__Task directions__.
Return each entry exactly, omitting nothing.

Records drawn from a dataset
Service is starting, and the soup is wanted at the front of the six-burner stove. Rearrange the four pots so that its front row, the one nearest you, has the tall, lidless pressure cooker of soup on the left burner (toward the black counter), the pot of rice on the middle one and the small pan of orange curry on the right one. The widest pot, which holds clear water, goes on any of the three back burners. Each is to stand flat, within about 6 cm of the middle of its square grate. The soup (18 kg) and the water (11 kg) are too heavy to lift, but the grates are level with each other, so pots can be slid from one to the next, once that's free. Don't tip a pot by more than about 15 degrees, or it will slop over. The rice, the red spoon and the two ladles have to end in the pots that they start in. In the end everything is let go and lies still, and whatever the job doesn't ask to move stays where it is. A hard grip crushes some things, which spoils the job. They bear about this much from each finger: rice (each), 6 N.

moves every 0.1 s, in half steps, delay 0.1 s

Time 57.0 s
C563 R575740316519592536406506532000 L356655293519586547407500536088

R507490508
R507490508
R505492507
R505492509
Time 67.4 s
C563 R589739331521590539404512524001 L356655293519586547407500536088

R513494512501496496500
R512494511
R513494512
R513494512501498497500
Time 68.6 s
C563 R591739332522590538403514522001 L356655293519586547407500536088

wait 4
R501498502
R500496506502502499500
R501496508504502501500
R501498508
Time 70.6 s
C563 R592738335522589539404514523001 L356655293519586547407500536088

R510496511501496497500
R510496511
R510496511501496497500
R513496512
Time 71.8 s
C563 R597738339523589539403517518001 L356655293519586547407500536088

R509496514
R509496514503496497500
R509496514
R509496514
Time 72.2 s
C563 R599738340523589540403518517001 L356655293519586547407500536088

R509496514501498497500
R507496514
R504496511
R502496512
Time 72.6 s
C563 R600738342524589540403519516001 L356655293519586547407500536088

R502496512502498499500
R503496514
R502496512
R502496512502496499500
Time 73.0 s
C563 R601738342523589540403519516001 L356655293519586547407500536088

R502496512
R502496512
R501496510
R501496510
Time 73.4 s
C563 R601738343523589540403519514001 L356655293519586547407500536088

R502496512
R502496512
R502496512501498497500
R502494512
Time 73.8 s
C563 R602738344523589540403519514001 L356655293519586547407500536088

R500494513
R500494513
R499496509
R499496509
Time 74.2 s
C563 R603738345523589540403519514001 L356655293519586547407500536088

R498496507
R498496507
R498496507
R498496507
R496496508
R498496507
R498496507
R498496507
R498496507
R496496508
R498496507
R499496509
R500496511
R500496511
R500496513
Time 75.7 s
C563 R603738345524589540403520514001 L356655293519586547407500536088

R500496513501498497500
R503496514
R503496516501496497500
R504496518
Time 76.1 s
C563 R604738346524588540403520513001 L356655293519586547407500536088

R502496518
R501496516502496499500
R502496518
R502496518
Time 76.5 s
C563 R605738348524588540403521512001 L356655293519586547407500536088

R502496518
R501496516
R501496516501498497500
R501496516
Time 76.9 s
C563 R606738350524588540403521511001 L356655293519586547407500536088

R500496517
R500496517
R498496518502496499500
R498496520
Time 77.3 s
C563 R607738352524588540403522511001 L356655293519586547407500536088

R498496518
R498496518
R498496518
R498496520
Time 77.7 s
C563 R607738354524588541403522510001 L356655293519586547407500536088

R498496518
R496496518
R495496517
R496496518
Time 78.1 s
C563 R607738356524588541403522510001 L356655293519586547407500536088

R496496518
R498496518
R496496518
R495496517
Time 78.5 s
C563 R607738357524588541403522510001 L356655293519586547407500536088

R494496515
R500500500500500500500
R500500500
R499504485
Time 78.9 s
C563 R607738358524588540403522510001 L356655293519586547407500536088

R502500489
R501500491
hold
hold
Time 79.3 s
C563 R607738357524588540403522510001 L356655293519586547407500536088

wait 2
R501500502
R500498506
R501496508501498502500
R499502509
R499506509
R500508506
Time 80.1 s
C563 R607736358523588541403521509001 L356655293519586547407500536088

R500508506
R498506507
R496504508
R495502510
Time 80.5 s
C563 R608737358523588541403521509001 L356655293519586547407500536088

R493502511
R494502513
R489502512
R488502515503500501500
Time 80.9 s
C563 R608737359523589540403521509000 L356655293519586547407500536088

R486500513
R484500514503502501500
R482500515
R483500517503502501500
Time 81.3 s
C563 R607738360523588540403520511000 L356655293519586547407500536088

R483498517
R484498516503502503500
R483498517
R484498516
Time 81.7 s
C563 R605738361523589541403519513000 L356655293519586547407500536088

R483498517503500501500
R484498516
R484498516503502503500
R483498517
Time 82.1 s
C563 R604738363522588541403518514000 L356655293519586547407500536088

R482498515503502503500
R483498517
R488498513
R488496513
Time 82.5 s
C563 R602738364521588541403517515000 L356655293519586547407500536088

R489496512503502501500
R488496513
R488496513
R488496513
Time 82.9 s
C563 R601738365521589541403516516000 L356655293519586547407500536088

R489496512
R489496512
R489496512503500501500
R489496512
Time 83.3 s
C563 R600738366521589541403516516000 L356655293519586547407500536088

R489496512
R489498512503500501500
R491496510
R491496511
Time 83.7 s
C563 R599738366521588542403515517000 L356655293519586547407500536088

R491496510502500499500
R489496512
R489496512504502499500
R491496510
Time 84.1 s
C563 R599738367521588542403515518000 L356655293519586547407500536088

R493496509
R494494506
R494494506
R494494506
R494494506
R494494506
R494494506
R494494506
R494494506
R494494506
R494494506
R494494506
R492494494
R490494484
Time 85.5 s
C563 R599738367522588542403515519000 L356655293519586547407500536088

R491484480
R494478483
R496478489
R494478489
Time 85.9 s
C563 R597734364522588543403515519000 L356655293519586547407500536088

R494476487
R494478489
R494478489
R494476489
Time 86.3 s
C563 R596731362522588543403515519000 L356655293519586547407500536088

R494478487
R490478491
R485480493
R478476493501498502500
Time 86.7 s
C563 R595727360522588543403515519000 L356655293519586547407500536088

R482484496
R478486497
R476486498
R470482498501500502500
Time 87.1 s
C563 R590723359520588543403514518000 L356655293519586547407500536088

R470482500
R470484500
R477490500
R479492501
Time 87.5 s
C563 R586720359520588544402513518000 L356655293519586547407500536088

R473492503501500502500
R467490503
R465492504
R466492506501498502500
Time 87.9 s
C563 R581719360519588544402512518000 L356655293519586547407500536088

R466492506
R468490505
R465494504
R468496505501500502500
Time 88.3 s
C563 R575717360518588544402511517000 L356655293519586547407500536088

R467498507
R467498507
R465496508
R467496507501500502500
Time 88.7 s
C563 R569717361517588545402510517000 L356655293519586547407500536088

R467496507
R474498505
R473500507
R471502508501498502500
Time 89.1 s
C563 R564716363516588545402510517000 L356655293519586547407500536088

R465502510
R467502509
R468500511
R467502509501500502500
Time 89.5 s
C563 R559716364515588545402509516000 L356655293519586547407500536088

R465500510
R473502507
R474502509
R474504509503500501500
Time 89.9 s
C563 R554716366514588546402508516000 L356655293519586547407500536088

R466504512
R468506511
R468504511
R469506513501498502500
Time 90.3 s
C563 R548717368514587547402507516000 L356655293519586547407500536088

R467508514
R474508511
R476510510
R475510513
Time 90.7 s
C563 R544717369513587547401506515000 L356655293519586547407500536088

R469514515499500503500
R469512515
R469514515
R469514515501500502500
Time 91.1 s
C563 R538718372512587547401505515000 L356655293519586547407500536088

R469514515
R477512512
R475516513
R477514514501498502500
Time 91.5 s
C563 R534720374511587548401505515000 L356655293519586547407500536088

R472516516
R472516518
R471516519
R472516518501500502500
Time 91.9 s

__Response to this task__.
Service is starting, and the soup is wanted at the front of the six-burner stove. Rearrange the four pots so that its front row, the one nearest you, has the tall, lidless pressure cooker of soup on the left burner (toward the black counter), the pot of rice on the middle one and the small pan of orange curry on the right one. The widest pot, which holds clear water, goes on any of the three back burners. Each is to stand flat, within about 6 cm of the middle of its square grate. The soup (18 kg) and the water (11 kg) are too heavy to lift, but the grates are level with each other, so pots can be slid from one to the next, once that's free. Don't tip a pot by more than about 15 degrees, or it will slop over. The rice, the red spoon and the two ladles have to end in the pots that they start in. In the end everything is let go and lies still, and whatever the job doesn't ask to move stays where it is. A hard grip crushes some things, which spoils the job. They bear about this much from each finger: rice (each), 6 N.

moves every 0.1 s, in half steps, delay 0.1 s

Time 57.0 s
C563 R575740316519592536406506532000 L356655293519586547407500536088

R507490508
R507490508
R505492507
R505492509
Time 67.4 s
C563 R589739331521590539404512524001 L356655293519586547407500536088

R513494512501496496500
R512494511
R513494512
R513494512501498497500
Time 68.6 s
C563 R591739332522590538403514522001 L356655293519586547407500536088

wait 4
R501498502
R500496506502502499500
R501496508504502501500
R501498508
Time 70.6 s
C563 R592738335522589539404514523001 L356655293519586547407500536088

R510496511501496497500
R510496511
R510496511501496497500
R513496512
Time 71.8 s
C563 R597738339523589539403517518001 L356655293519586547407500536088

R509496514
R509496514503496497500
R509496514
R509496514
Time 72.2 s
C563 R599738340523589540403518517001 L356655293519586547407500536088

R509496514501498497500
R507496514
R504496511
R502496512
Time 72.6 s
C563 R600738342524589540403519516001 L356655293519586547407500536088

R502496512502498499500
R503496514
R502496512
R502496512502496499500
Time 73.0 s
C563 R601738342523589540403519516001 L356655293519586547407500536088

R502496512
R502496512
R501496510
R501496510
Time 73.4 s
C563 R601738343523589540403519514001 L356655293519586547407500536088

R502496512
R502496512
R502496512501498497500
R502494512
Time 73.8 s
C563 R602738344523589540403519514001 L356655293519586547407500536088

R500494513
R500494513
R499496509
R499496509
Time 74.2 s
C563 R603738345523589540403519514001 L356655293519586547407500536088

R498496507
R498496507
R498496507
R498496507
R496496508
R498496507
R498496507
R498496507
R498496507
R496496508
R498496507
R499496509
R500496511
R500496511
R500496513
Time 75.7 s
C563 R603738345524589540403520514001 L356655293519586547407500536088

R500496513501498497500
R503496514
R503496516501496497500
R504496518
Time 76.1 s
C563 R604738346524588540403520513001 L356655293519586547407500536088

R502496518
R501496516502496499500
R502496518
R502496518
Time 76.5 s
C563 R605738348524588540403521512001 L356655293519586547407500536088

R502496518
R501496516
R501496516501498497500
R501496516
Time 76.9 s
C563 R606738350524588540403521511001 L356655293519586547407500536088

R500496517
R500496517
R498496518502496499500
R498496520
Time 77.3 s
C563 R607738352524588540403522511001 L356655293519586547407500536088

R498496518
R498496518
R498496518
R498496520
Time 77.7 s
C563 R607738354524588541403522510001 L356655293519586547407500536088

R498496518
R496496518
R495496517
R496496518
Time 78.1 s
C563 R607738356524588541403522510001 L356655293519586547407500536088

R496496518
R498496518
R496496518
R495496517
Time 78.5 s
C563 R607738357524588541403522510001 L356655293519586547407500536088

R494496515
R500500500500500500500
R500500500
R499504485
Time 78.9 s
C563 R607738358524588540403522510001 L356655293519586547407500536088

R502500489
R501500491
hold
hold
Time 79.3 s
C563 R607738357524588540403522510001 L356655293519586547407500536088

wait 2
R501500502
R500498506
R501496508501498502500
R499502509
R499506509
R500508506
Time 80.1 s
C563 R607736358523588541403521509001 L356655293519586547407500536088

R500508506
R498506507
R496504508
R495502510
Time 80.5 s
C563 R608737358523588541403521509001 L356655293519586547407500536088

R493502511
R494502513
R489502512
R488502515503500501500
Time 80.9 s
C563 R608737359523589540403521509000 L356655293519586547407500536088

R486500513
R484500514503502501500
R482500515
R483500517503502501500
Time 81.3 s
C563 R607738360523588540403520511000 L356655293519586547407500536088

R483498517
R484498516503502503500
R483498517
R484498516
Time 81.7 s
C563 R605738361523589541403519513000 L356655293519586547407500536088

R483498517503500501500
R484498516
R484498516503502503500
R483498517
Time 82.1 s
C563 R604738363522588541403518514000 L356655293519586547407500536088

R482498515503502503500
R483498517
R488498513
R488496513
Time 82.5 s
C563 R602738364521588541403517515000 L356655293519586547407500536088

R489496512503502501500
R488496513
R488496513
R488496513
Time 82.9 s
C563 R601738365521589541403516516000 L356655293519586547407500536088

R489496512
R489496512
R489496512503500501500
R489496512
Time 83.3 s
C563 R600738366521589541403516516000 L356655293519586547407500536088

R489496512
R489498512503500501500
R491496510
R491496511
Time 83.7 s
C563 R599738366521588542403515517000 L356655293519586547407500536088

R491496510502500499500
R489496512
R489496512504502499500
R491496510
Time 84.1 s
C563 R599738367521588542403515518000 L356655293519586547407500536088

R493496509
R494494506
R494494506
R494494506
R494494506
R494494506
R494494506
R494494506
R494494506
R494494506
R494494506
R494494506
R492494494
R490494484
Time 85.5 s
C563 R599738367522588542403515519000 L356655293519586547407500536088

R491484480
R494478483
R496478489
R494478489
Time 85.9 s
C563 R597734364522588543403515519000 L356655293519586547407500536088

R494476487
R494478489
R494478489
R494476489
Time 86.3 s
C563 R596731362522588543403515519000 L356655293519586547407500536088

R494478487
R490478491
R485480493
R478476493501498502500
Time 86.7 s
C563 R595727360522588543403515519000 L356655293519586547407500536088

R482484496
R478486497
R476486498
R470482498501500502500
Time 87.1 s
C563 R590723359520588543403514518000 L356655293519586547407500536088

R470482500
R470484500
R477490500
R479492501
Time 87.5 s
C563 R586720359520588544402513518000 L356655293519586547407500536088

R473492503501500502500
R467490503
R465492504
R466492506501498502500
Time 87.9 s
C563 R581719360519588544402512518000 L356655293519586547407500536088

R466492506
R468490505
R465494504
R468496505501500502500
Time 88.3 s
C563 R575717360518588544402511517000 L356655293519586547407500536088

R467498507
R467498507
R465496508
R467496507501500502500
Time 88.7 s
C563 R569717361517588545402510517000 L356655293519586547407500536088

R467496507
R474498505
R473500507
R471502508501498502500
Time 89.1 s
C563 R564716363516588545402510517000 L356655293519586547407500536088

R465502510
R467502509
R468500511
R467502509501500502500
Time 89.5 s
C563 R559716364515588545402509516000 L356655293519586547407500536088

R465500510
R473502507
R474502509
R474504509503500501500
Time 89.9 s
C563 R554716366514588546402508516000 L356655293519586547407500536088

R466504512
R468506511
R468504511
R469506513501498502500
Time 90.3 s
C563 R548717368514587547402507516000 L356655293519586547407500536088

R467508514
R474508511
R476510510
R475510513
Time 90.7 s
C563 R544717369513587547401506515000 L356655293519586547407500536088

R469514515499500503500
R469512515
R469514515
R469514515501500502500
Time 91.1 s
C563 R538718372512587547401505515000 L356655293519586547407500536088

R469514515
R477512512
R475516513
R477514514501498502500
Time 91.5 s
C563 R534720374511587548401505515000 L356655293519586547407500536088

R472516516
R472516518
R471516519
R472516518501500502500
Time 91.9 s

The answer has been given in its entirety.